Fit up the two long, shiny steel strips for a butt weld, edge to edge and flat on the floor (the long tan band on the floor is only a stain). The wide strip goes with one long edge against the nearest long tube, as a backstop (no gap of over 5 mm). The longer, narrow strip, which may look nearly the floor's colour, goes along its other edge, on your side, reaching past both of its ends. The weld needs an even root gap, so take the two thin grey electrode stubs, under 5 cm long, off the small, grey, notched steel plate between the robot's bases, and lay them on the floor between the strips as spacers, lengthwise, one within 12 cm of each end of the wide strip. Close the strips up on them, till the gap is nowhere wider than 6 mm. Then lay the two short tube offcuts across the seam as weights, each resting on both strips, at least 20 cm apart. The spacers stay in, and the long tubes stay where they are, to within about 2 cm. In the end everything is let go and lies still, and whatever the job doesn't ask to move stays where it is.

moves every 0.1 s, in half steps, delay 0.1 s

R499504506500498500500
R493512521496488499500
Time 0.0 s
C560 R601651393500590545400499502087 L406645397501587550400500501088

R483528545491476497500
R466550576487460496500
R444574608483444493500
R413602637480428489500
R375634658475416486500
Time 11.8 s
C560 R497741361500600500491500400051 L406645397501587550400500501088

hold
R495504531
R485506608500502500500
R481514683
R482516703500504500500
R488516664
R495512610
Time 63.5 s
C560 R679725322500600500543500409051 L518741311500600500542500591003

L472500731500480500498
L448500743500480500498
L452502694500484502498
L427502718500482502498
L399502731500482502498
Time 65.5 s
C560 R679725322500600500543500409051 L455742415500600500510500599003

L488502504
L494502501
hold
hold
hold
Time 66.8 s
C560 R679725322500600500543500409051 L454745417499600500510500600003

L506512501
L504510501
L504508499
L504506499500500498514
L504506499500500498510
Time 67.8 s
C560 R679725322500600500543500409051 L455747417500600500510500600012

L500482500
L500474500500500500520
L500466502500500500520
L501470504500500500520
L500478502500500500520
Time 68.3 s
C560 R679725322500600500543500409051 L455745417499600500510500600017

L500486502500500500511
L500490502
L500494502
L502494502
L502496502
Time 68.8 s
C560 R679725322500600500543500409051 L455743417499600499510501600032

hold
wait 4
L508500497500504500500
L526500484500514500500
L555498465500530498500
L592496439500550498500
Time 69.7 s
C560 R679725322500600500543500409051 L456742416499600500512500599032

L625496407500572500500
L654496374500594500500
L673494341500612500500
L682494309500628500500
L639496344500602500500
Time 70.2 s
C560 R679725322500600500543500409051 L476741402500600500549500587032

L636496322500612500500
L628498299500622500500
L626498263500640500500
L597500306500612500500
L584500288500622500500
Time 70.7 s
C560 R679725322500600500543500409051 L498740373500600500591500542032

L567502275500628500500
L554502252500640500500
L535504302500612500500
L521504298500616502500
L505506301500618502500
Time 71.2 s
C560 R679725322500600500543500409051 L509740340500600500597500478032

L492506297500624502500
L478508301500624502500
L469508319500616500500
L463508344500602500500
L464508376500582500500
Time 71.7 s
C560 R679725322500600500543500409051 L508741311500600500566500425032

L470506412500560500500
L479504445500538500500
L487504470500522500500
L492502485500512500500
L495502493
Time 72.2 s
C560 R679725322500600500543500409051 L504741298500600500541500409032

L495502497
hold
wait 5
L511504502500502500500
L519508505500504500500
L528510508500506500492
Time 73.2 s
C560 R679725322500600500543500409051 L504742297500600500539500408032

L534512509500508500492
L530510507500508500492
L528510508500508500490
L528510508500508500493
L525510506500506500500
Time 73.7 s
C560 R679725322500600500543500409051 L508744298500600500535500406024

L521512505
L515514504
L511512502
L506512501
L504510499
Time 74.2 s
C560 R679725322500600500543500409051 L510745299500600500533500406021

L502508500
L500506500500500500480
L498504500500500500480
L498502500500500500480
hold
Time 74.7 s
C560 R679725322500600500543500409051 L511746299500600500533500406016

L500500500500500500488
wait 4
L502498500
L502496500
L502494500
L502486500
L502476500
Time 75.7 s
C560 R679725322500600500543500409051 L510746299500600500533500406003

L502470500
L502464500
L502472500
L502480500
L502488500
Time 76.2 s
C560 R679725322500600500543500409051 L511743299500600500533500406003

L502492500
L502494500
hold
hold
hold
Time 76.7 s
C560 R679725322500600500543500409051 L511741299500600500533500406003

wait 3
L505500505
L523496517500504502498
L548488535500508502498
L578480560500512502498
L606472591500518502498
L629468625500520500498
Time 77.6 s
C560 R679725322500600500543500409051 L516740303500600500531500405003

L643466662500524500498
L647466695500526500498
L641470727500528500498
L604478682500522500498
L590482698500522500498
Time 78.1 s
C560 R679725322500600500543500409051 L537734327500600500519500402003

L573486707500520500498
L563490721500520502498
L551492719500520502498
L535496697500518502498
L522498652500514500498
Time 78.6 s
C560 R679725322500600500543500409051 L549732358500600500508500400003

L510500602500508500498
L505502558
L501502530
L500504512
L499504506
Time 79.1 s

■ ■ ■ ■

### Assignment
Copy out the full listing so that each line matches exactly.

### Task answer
Fit up the two long, shiny steel strips for a butt weld, edge to edge and flat on the floor (the long tan band on the floor is only a stain). The wide strip goes with one long edge against the nearest long tube, as a backstop (no gap of over 5 mm). The longer, narrow strip, which may look nearly the floor's colour, goes along its other edge, on your side, reaching past both of its ends. The weld needs an even root gap, so take the two thin grey electrode stubs, under 5 cm long, off the small, grey, notched steel plate between the robot's bases, and lay them on the floor between the strips as spacers, lengthwise, one within 12 cm of each end of the wide strip. Close the strips up on them, till the gap is nowhere wider than 6 mm. Then lay the two short tube offcuts across the seam as weights, each resting on both strips, at least 20 cm apart. The spacers stay in, and the long tubes stay where they are, to within about 2 cm. In the end everything is let go and lies still, and whatever the job doesn't ask to move stays where it is.

moves every 0.1 s, in half steps, delay 0.1 s

R499504506500498500500
R493512521496488499500
Time 0.0 s
C560 R601651393500590545400499502087 L406645397501587550400500501088

R483528545491476497500
R466550576487460496500
R444574608483444493500
R413602637480428489500
R375634658475416486500
Time 11.8 s
C560 R497741361500600500491500400051 L406645397501587550400500501088

hold
R495504531
R485506608500502500500
R481514683
R482516703500504500500
R488516664
R495512610
Time 63.5 s
C560 R679725322500600500543500409051 L518741311500600500542500591003

L472500731500480500498
L448500743500480500498
L452502694500484502498
L427502718500482502498
L399502731500482502498
Time 65.5 s
C560 R679725322500600500543500409051 L455742415500600500510500599003

L488502504
L494502501
hold
hold
hold
Time 66.8 s
C560 R679725322500600500543500409051 L454745417499600500510500600003

L506512501
L504510501
L504508499
L504506499500500498514
L504506499500500498510
Time 67.8 s
C560 R679725322500600500543500409051 L455747417500600500510500600012

L500482500
L500474500500500500520
L500466502500500500520
L501470504500500500520
L500478502500500500520
Time 68.3 s
C560 R679725322500600500543500409051 L455745417499600500510500600017

L500486502500500500511
L500490502
L500494502
L502494502
L502496502
Time 68.8 s
C560 R679725322500600500543500409051 L455743417499600499510501600032

hold
wait 4
L508500497500504500500
L526500484500514500500
L555498465500530498500
L592496439500550498500
Time 69.7 s
C560 R679725322500600500543500409051 L456742416499600500512500599032

L625496407500572500500
L654496374500594500500
L673494341500612500500
L682494309500628500500
L639496344500602500500
Time 70.2 s
C560 R679725322500600500543500409051 L476741402500600500549500587032

L636496322500612500500
L628498299500622500500
L626498263500640500500
L597500306500612500500
L584500288500622500500
Time 70.7 s
C560 R679725322500600500543500409051 L498740373500600500591500542032

L567502275500628500500
L554502252500640500500
L535504302500612500500
L521504298500616502500
L505506301500618502500
Time 71.2 s
C560 R679725322500600500543500409051 L509740340500600500597500478032

L492506297500624502500
L478508301500624502500
L469508319500616500500
L463508344500602500500
L464508376500582500500
Time 71.7 s
C560 R679725322500600500543500409051 L508741311500600500566500425032

L470506412500560500500
L479504445500538500500
L487504470500522500500
L492502485500512500500
L495502493
Time 72.2 s
C560 R679725322500600500543500409051 L504741298500600500541500409032

L495502497
hold
wait 5
L511504502500502500500
L519508505500504500500
L528510508500506500492
Time 73.2 s
C560 R679725322500600500543500409051 L504742297500600500539500408032

L534512509500508500492
L530510507500508500492
L528510508500508500490
L528510508500508500493
L525510506500506500500
Time 73.7 s
C560 R679725322500600500543500409051 L508744298500600500535500406024

L521512505
L515514504
L511512502
L506512501
L504510499
Time 74.2 s
C560 R679725322500600500543500409051 L510745299500600500533500406021

L502508500
L500506500500500500480
L498504500500500500480
L498502500500500500480
hold
Time 74.7 s
C560 R679725322500600500543500409051 L511746299500600500533500406016

L500500500500500500488
wait 4
L502498500
L502496500
L502494500
L502486500
L502476500
Time 75.7 s
C560 R679725322500600500543500409051 L510746299500600500533500406003

L502470500
L502464500
L502472500
L502480500
L502488500
Time 76.2 s
C560 R679725322500600500543500409051 L511743299500600500533500406003

L502492500
L502494500
hold
hold
hold
Time 76.7 s
C560 R679725322500600500543500409051 L511741299500600500533500406003

wait 3
L505500505
L523496517500504502498
L548488535500508502498
L578480560500512502498
L606472591500518502498
L629468625500520500498
Time 77.6 s
C560 R679725322500600500543500409051 L516740303500600500531500405003

L643466662500524500498
L647466695500526500498
L641470727500528500498
L604478682500522500498
L590482698500522500498
Time 78.1 s
C560 R679725322500600500543500409051 L537734327500600500519500402003

L573486707500520500498
L563490721500520502498
L551492719500520502498
L535496697500518502498
L522498652500514500498
Time 78.6 s
C560 R679725322500600500543500409051 L549732358500600500508500400003

L510500602500508500498
L505502558
L501502530
L500504512
L499504506
Time 79.1 s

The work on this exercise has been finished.